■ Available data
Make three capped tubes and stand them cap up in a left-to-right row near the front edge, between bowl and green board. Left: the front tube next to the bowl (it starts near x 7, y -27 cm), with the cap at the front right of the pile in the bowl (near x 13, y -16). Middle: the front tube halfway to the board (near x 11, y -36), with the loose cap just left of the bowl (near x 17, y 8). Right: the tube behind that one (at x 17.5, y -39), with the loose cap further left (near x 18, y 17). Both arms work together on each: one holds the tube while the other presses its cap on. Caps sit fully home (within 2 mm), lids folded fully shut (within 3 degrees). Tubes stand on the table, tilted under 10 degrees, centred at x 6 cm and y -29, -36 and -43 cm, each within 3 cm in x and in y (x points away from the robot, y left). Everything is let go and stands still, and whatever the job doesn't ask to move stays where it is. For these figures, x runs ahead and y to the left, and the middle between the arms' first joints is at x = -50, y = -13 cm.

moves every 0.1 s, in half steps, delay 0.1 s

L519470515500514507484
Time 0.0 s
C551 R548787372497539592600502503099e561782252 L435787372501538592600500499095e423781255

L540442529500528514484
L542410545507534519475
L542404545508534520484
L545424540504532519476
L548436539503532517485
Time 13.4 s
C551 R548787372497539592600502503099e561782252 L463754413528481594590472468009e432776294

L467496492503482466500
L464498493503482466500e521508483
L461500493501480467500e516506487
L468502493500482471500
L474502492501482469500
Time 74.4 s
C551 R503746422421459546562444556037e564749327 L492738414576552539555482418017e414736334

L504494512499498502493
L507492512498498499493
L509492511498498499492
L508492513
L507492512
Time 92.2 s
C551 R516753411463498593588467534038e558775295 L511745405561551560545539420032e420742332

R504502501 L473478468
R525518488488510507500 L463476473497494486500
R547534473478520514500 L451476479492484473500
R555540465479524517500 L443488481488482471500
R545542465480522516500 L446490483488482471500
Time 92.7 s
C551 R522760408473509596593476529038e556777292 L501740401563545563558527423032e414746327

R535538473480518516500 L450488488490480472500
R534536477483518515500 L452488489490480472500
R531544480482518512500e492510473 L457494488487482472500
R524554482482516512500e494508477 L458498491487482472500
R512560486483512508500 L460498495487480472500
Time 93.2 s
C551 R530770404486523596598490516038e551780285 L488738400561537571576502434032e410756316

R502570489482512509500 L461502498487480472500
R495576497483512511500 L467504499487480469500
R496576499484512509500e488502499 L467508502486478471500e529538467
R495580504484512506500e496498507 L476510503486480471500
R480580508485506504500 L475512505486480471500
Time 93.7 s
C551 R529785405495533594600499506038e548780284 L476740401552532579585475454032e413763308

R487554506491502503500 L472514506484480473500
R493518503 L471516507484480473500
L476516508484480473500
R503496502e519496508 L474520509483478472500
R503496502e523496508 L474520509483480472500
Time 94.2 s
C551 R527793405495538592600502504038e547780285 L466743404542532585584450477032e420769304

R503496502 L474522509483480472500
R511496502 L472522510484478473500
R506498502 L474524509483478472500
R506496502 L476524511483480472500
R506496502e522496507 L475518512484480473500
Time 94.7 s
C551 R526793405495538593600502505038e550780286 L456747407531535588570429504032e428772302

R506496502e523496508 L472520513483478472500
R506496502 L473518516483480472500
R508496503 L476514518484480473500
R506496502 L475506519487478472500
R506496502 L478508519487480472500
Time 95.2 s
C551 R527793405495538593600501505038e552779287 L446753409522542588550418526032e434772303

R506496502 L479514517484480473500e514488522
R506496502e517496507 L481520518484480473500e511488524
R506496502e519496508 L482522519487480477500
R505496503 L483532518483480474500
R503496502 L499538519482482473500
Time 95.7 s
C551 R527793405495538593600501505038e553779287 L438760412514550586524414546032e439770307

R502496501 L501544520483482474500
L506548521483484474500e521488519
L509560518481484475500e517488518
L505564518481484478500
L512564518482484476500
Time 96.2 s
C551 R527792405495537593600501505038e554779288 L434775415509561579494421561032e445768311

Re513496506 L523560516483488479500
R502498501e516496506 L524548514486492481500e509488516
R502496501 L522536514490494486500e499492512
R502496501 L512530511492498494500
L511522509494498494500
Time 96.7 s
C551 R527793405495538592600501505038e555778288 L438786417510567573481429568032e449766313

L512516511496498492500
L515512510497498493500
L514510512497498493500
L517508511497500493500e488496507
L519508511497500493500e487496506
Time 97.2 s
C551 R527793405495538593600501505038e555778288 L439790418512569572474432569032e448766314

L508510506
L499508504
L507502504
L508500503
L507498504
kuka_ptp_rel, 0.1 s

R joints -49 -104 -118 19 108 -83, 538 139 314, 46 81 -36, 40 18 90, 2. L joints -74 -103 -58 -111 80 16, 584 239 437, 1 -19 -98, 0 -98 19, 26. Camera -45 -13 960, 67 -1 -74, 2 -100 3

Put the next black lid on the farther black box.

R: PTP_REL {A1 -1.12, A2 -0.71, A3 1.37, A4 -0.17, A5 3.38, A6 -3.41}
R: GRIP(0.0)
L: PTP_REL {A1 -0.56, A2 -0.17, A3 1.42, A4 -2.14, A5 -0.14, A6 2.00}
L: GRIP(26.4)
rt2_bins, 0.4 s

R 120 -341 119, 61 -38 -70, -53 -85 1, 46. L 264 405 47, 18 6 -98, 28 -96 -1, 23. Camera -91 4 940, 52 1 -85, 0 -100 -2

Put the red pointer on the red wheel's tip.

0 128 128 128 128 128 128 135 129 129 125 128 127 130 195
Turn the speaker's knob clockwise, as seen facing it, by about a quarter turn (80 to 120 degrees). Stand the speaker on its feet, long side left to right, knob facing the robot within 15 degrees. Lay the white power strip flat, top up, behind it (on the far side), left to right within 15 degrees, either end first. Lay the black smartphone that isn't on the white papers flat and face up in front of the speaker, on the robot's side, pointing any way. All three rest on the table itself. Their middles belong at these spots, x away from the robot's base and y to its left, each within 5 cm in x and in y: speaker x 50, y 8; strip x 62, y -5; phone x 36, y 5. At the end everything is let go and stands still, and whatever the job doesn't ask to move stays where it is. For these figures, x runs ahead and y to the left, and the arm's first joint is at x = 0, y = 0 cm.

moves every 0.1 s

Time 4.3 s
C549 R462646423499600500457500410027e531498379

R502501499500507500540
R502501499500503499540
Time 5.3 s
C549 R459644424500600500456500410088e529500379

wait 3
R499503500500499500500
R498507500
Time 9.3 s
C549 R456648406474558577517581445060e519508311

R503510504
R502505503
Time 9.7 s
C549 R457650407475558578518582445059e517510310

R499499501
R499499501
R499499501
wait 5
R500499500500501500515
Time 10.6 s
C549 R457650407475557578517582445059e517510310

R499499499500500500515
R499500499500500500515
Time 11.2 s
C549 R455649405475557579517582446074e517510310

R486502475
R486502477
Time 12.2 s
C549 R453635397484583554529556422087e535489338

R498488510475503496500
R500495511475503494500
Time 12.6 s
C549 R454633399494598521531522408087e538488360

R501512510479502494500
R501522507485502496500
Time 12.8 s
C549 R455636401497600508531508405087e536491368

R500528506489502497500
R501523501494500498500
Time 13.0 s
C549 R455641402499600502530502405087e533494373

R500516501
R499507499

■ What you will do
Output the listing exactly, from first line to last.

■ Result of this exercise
Make three capped tubes and stand them cap up in a left-to-right row near the front edge, between bowl and green board. Left: the front tube next to the bowl (it starts near x 7, y -27 cm), with the cap at the front right of the pile in the bowl (near x 13, y -16). Middle: the front tube halfway to the board (near x 11, y -36), with the loose cap just left of the bowl (near x 17, y 8). Right: the tube behind that one (at x 17.5, y -39), with the loose cap further left (near x 18, y 17). Both arms work together on each: one holds the tube while the other presses its cap on. Caps sit fully home (within 2 mm), lids folded fully shut (within 3 degrees). Tubes stand on the table, tilted under 10 degrees, centred at x 6 cm and y -29, -36 and -43 cm, each within 3 cm in x and in y (x points away from the robot, y left). Everything is let go and stands still, and whatever the job doesn't ask to move stays where it is. For these figures, x runs ahead and y to the left, and the middle between the arms' first joints is at x = -50, y = -13 cm.

moves every 0.1 s, in half steps, delay 0.1 s

L519470515500514507484
Time 0.0 s
C551 R548787372497539592600502503099e561782252 L435787372501538592600500499095e423781255

L540442529500528514484
L542410545507534519475
L542404545508534520484
L545424540504532519476
L548436539503532517485
Time 13.4 s
C551 R548787372497539592600502503099e561782252 L463754413528481594590472468009e432776294

L467496492503482466500
L464498493503482466500e521508483
L461500493501480467500e516506487
L468502493500482471500
L474502492501482469500
Time 74.4 s
C551 R503746422421459546562444556037e564749327 L492738414576552539555482418017e414736334

L504494512499498502493
L507492512498498499493
L509492511498498499492
L508492513
L507492512
Time 92.2 s
C551 R516753411463498593588467534038e558775295 L511745405561551560545539420032e420742332

R504502501 L473478468
R525518488488510507500 L463476473497494486500
R547534473478520514500 L451476479492484473500
R555540465479524517500 L443488481488482471500
R545542465480522516500 L446490483488482471500
Time 92.7 s
C551 R522760408473509596593476529038e556777292 L501740401563545563558527423032e414746327

R535538473480518516500 L450488488490480472500
R534536477483518515500 L452488489490480472500
R531544480482518512500e492510473 L457494488487482472500
R524554482482516512500e494508477 L458498491487482472500
R512560486483512508500 L460498495487480472500
Time 93.2 s
C551 R530770404486523596598490516038e551780285 L488738400561537571576502434032e410756316

R502570489482512509500 L461502498487480472500
R495576497483512511500 L467504499487480469500
R496576499484512509500e488502499 L467508502486478471500e529538467
R495580504484512506500e496498507 L476510503486480471500
R480580508485506504500 L475512505486480471500
Time 93.7 s
C551 R529785405495533594600499506038e548780284 L476740401552532579585475454032e413763308

R487554506491502503500 L472514506484480473500
R493518503 L471516507484480473500
L476516508484480473500
R503496502e519496508 L474520509483478472500
R503496502e523496508 L474520509483480472500
Time 94.2 s
C551 R527793405495538592600502504038e547780285 L466743404542532585584450477032e420769304

R503496502 L474522509483480472500
R511496502 L472522510484478473500
R506498502 L474524509483478472500
R506496502 L476524511483480472500
R506496502e522496507 L475518512484480473500
Time 94.7 s
C551 R526793405495538593600502505038e550780286 L456747407531535588570429504032e428772302

R506496502e523496508 L472520513483478472500
R506496502 L473518516483480472500
R508496503 L476514518484480473500
R506496502 L475506519487478472500
R506496502 L478508519487480472500
Time 95.2 s
C551 R527793405495538593600501505038e552779287 L446753409522542588550418526032e434772303

R506496502 L479514517484480473500e514488522
R506496502e517496507 L481520518484480473500e511488524
R506496502e519496508 L482522519487480477500
R505496503 L483532518483480474500
R503496502 L499538519482482473500
Time 95.7 s
C551 R527793405495538593600501505038e553779287 L438760412514550586524414546032e439770307

R502496501 L501544520483482474500
L506548521483484474500e521488519
L509560518481484475500e517488518
L505564518481484478500
L512564518482484476500
Time 96.2 s
C551 R527792405495537593600501505038e554779288 L434775415509561579494421561032e445768311

Re513496506 L523560516483488479500
R502498501e516496506 L524548514486492481500e509488516
R502496501 L522536514490494486500e499492512
R502496501 L512530511492498494500
L511522509494498494500
Time 96.7 s
C551 R527793405495538592600501505038e555778288 L438786417510567573481429568032e449766313

L512516511496498492500
L515512510497498493500
L514510512497498493500
L517508511497500493500e488496507
L519508511497500493500e487496506
Time 97.2 s
C551 R527793405495538593600501505038e555778288 L439790418512569572474432569032e448766314

L508510506
L499508504
L507502504
L508500503
L507498504
kuka_ptp_rel, 0.1 s

R joints -49 -104 -118 19 108 -83, 538 139 314, 46 81 -36, 40 18 90, 2. L joints -74 -103 -58 -111 80 16, 584 239 437, 1 -19 -98, 0 -98 19, 26. Camera -45 -13 960, 67 -1 -74, 2 -100 3

Put the next black lid on the farther black box.

R: PTP_REL {A1 -1.12, A2 -0.71, A3 1.37, A4 -0.17, A5 3.38, A6 -3.41}
R: GRIP(0.0)
L: PTP_REL {A1 -0.56, A2 -0.17, A3 1.42, A4 -2.14, A5 -0.14, A6 2.00}
L: GRIP(26.4)
rt2_bins, 0.4 s

R 120 -341 119, 61 -38 -70, -53 -85 1, 46. L 264 405 47, 18 6 -98, 28 -96 -1, 23. Camera -91 4 940, 52 1 -85, 0 -100 -2

Put the red pointer on the red wheel's tip.

0 128 128 128 128 128 128 135 129 129 125 128 127 130 195
Turn the speaker's knob clockwise, as seen facing it, by about a quarter turn (80 to 120 degrees). Stand the speaker on its feet, long side left to right, knob facing the robot within 15 degrees. Lay the white power strip flat, top up, behind it (on the far side), left to right within 15 degrees, either end first. Lay the black smartphone that isn't on the white papers flat and face up in front of the speaker, on the robot's side, pointing any way. All three rest on the table itself. Their middles belong at these spots, x away from the robot's base and y to its left, each within 5 cm in x and in y: speaker x 50, y 8; strip x 62, y -5; phone x 36, y 5. At the end everything is let go and stands still, and whatever the job doesn't ask to move stays where it is. For these figures, x runs ahead and y to the left, and the arm's first joint is at x = 0, y = 0 cm.

moves every 0.1 s

Time 4.3 s
C549 R462646423499600500457500410027e531498379

R502501499500507500540
R502501499500503499540
Time 5.3 s
C549 R459644424500600500456500410088e529500379

wait 3
R499503500500499500500
R498507500
Time 9.3 s
C549 R456648406474558577517581445060e519508311

R503510504
R502505503
Time 9.7 s
C549 R457650407475558578518582445059e517510310

R499499501
R499499501
R499499501
wait 5
R500499500500501500515
Time 10.6 s
C549 R457650407475557578517582445059e517510310

R499499499500500500515
R499500499500500500515
Time 11.2 s
C549 R455649405475557579517582446074e517510310

R486502475
R486502477
Time 12.2 s
C549 R453635397484583554529556422087e535489338

R498488510475503496500
R500495511475503494500
Time 12.6 s
C549 R454633399494598521531522408087e538488360

R501512510479502494500
R501522507485502496500
Time 12.8 s
C549 R455636401497600508531508405087e536491368

R500528506489502497500
R501523501494500498500
Time 13.0 s
C549 R455641402499600502530502405087e533494373

R500516501
R499507499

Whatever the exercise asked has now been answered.